Online Program

Creation and evaluation of a multi-layered maternal and child health database for comparative effectiveness research

Tuesday, November 5, 2013

Jason L. Salemi, MPH, Department of Epidemiology and Biostatistics, University of South Florida, College of Public Health, Tampa, FL
Jean Paul Tanner, MPH, Birth Defects Surveillance Program, Department of Community and Family Health, College of Public Health, University of South Florida, Tampa, FL
Marie Bailey, MA, MSW, Division of Public Health Statistics and Performance Management, Florida Department of Health, Tallahassee, FL
Alfred Mbah, PhD, Department of Epidemiology and Biostatistics, University of South Florida, College of Public Health, Tampa, FL
Hamisu Salihu, MD, PhD, Department of Epidemiology and Biostatistics, University of South Florida, College of Public Health, Tampa, FL
Background: Comparative effectiveness research (CER) is a rigorous scientific approach designed to generate valid scientific evidence to make informed decisions that will improve health care quality and patient outcomes.
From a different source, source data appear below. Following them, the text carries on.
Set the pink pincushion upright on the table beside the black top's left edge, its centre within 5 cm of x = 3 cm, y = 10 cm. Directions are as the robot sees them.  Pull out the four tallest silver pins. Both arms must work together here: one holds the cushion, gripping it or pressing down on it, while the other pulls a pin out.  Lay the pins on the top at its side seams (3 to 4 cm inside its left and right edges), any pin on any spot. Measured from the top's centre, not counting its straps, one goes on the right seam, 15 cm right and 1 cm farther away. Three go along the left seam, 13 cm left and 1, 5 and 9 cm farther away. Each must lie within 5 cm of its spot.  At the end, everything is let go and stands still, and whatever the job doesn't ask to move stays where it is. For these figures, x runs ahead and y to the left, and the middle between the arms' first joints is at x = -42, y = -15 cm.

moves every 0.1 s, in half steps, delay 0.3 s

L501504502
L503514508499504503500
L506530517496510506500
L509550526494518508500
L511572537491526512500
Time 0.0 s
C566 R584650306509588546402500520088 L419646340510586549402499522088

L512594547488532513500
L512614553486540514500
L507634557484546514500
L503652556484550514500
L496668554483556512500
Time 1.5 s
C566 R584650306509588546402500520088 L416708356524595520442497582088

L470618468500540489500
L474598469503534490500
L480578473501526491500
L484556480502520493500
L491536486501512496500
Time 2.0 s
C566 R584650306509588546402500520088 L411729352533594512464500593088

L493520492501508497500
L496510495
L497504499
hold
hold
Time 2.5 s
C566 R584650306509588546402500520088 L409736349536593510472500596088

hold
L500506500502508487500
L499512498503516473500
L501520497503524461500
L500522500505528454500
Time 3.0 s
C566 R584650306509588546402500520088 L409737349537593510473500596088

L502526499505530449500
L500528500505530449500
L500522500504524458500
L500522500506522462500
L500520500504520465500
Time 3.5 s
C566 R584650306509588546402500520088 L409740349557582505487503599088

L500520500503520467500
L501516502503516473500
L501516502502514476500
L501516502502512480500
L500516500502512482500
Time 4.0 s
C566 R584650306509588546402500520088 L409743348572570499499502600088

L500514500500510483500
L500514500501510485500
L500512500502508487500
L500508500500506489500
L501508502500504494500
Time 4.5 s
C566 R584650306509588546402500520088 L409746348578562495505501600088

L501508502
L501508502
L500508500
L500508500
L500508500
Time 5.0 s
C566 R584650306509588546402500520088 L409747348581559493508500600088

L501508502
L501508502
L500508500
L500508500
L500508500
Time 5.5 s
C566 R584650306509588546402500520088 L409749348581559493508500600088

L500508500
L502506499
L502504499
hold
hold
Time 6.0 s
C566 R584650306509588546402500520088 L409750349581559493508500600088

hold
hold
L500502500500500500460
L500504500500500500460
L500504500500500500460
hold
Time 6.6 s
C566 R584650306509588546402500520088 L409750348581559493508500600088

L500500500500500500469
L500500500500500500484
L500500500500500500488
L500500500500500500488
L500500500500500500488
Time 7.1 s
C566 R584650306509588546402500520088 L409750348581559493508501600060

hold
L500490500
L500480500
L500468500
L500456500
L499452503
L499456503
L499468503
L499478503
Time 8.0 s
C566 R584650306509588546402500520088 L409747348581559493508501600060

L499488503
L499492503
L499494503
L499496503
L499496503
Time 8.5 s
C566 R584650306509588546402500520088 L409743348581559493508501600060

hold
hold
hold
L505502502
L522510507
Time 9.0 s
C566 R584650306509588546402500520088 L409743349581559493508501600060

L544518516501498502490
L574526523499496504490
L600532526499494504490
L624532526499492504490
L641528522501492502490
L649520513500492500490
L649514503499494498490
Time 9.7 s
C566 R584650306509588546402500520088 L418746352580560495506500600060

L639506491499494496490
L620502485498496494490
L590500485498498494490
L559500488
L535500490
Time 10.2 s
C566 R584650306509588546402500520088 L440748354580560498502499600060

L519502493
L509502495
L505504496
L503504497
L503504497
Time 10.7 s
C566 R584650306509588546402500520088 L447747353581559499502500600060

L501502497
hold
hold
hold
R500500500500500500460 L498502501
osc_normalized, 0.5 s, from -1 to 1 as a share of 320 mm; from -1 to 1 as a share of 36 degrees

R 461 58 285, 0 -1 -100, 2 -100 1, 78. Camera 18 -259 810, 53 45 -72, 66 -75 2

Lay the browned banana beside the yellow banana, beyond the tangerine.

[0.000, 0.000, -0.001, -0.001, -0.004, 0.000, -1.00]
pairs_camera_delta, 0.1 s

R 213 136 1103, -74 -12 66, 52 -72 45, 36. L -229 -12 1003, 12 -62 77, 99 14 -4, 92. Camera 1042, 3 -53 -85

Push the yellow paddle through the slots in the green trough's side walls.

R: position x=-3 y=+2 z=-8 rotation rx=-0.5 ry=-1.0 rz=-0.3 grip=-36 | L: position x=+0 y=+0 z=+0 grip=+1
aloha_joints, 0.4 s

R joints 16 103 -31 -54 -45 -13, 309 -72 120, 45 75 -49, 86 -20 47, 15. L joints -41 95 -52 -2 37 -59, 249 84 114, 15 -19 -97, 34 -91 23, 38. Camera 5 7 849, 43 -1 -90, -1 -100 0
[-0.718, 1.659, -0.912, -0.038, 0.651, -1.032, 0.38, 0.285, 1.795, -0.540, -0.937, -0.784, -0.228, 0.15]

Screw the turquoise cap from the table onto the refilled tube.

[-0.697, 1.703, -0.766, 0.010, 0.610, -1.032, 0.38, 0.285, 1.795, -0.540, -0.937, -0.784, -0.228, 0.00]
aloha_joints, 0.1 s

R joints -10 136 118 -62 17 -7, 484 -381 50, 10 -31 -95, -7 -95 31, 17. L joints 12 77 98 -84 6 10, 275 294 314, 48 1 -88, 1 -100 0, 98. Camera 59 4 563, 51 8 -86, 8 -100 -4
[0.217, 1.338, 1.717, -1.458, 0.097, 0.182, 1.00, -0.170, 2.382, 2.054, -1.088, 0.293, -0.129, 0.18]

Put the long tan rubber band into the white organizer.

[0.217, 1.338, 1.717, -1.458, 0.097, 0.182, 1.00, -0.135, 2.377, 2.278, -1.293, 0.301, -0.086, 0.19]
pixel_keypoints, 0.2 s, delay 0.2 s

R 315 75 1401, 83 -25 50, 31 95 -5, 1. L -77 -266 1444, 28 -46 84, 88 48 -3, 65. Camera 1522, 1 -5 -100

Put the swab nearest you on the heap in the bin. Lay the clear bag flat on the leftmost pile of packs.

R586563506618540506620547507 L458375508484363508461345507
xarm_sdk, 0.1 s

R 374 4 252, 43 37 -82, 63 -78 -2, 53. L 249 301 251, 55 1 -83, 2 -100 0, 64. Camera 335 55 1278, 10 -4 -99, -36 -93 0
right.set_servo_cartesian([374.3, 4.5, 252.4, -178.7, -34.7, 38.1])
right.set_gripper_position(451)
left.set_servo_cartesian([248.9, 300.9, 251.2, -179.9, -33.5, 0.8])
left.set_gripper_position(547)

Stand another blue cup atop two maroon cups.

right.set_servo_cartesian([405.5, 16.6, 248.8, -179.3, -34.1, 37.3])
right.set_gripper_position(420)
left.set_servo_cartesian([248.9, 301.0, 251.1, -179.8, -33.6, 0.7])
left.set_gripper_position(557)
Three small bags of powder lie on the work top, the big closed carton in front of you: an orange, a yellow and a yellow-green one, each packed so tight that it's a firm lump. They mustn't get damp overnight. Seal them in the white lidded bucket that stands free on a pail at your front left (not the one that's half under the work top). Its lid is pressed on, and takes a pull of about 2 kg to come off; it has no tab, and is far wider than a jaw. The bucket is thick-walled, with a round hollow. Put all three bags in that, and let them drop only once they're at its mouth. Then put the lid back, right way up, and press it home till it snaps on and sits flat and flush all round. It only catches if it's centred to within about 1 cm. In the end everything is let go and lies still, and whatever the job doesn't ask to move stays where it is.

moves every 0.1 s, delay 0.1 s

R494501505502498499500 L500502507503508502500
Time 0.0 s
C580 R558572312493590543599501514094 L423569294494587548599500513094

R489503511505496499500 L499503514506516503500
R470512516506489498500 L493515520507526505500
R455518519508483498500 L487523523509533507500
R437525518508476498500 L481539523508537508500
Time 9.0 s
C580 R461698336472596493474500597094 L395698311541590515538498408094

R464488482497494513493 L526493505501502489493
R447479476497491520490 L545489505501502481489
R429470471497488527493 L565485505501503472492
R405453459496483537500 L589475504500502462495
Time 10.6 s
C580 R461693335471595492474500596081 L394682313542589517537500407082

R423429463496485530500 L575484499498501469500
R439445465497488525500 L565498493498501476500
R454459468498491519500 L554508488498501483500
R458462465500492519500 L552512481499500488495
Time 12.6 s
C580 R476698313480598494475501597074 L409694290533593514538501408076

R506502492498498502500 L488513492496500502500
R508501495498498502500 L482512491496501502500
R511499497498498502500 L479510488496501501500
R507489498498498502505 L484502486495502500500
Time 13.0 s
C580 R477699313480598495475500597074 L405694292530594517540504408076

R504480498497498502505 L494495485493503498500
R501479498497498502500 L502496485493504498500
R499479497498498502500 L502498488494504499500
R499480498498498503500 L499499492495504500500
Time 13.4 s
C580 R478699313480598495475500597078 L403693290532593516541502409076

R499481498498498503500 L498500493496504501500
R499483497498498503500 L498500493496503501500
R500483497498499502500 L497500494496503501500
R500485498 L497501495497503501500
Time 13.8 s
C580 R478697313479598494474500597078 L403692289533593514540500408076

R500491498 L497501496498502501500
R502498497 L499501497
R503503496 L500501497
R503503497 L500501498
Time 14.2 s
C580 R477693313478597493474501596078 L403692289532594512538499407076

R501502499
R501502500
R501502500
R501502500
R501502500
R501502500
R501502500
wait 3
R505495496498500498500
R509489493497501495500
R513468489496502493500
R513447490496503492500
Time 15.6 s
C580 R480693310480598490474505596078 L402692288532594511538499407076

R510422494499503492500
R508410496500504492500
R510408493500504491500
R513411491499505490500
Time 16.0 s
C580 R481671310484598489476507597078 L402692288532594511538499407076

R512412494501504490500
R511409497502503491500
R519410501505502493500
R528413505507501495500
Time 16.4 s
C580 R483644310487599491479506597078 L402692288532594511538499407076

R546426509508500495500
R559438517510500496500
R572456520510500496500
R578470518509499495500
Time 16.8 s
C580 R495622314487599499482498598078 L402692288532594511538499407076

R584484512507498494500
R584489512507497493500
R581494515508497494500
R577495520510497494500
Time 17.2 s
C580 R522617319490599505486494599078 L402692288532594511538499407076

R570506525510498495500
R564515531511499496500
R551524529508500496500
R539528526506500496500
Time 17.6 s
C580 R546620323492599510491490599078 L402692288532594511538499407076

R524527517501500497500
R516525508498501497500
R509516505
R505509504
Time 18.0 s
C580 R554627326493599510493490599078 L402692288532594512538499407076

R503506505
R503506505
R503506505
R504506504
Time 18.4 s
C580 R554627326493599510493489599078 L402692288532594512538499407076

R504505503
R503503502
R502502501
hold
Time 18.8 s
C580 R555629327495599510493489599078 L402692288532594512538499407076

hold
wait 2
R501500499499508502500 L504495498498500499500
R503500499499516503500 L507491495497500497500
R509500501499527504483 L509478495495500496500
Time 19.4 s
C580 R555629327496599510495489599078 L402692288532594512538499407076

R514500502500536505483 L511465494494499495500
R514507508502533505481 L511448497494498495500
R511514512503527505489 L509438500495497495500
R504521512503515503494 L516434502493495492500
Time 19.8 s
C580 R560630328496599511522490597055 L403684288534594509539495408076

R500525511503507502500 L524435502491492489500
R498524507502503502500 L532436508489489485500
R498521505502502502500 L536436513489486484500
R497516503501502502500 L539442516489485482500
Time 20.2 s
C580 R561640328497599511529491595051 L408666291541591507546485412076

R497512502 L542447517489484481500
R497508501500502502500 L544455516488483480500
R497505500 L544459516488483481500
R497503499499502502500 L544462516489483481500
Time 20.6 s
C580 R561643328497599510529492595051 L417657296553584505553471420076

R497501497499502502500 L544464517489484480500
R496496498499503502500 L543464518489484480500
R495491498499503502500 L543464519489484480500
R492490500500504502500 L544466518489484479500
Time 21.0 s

As high-speed computers and sophisticated software packages for data linkage become increasingly available, investigators are creating massive databases for CER. Considering their potential use in informing health care decisions, we must increase transparency of these data so that potential biases can be addressed. Methods: We used an innovative stepwise deterministic record linkage strategy to construct a clinically-enhanced maternal and child health (MCH) database for CER. Mothers and infants that were part of a 12-year cohort were followed up for at least one year (up to 12) after the child's birth or until death, investigating inpatient, outpatient, and emergency department visits. We used multivariable modeling to investigate linkage disparities across a host of maternal and infant demographic, reproductive, and geospatial characteristics. Results: We were able to link 92.1% of the 2,549,738 birth certificate records to an infant birth hospitalization record. The highest crude unlinked rates were seen among infants who died during their first year of life (35.9%), and infants who born to mothers without health insurance (28.1%), with less than a 9th grade education (26.0%), who were foreign-born (12.9%), and who self-identified as Hispanic (12.8%). We discuss potential biases in using these data, particularly for MCH disparities research. Conclusions: Our findings describe a unique algorithm for linking MCH data and demonstrate the importance of evaluating routinely collected and linked health data.

Learning Areas:

Conduct evaluation related to programs, research, and other areas of practice
Public health or related public policy
Public health or related research

Learning Objectives:
Describe the advantages and disadvantages of observational data in comparative effectiveness research. Evaluate and compare strategies for linking administrative and clinical maternal and child health data. Discuss the biases associated with linked databases that disproportionately exclude records with selected socio-demographic and perinatal characteristics.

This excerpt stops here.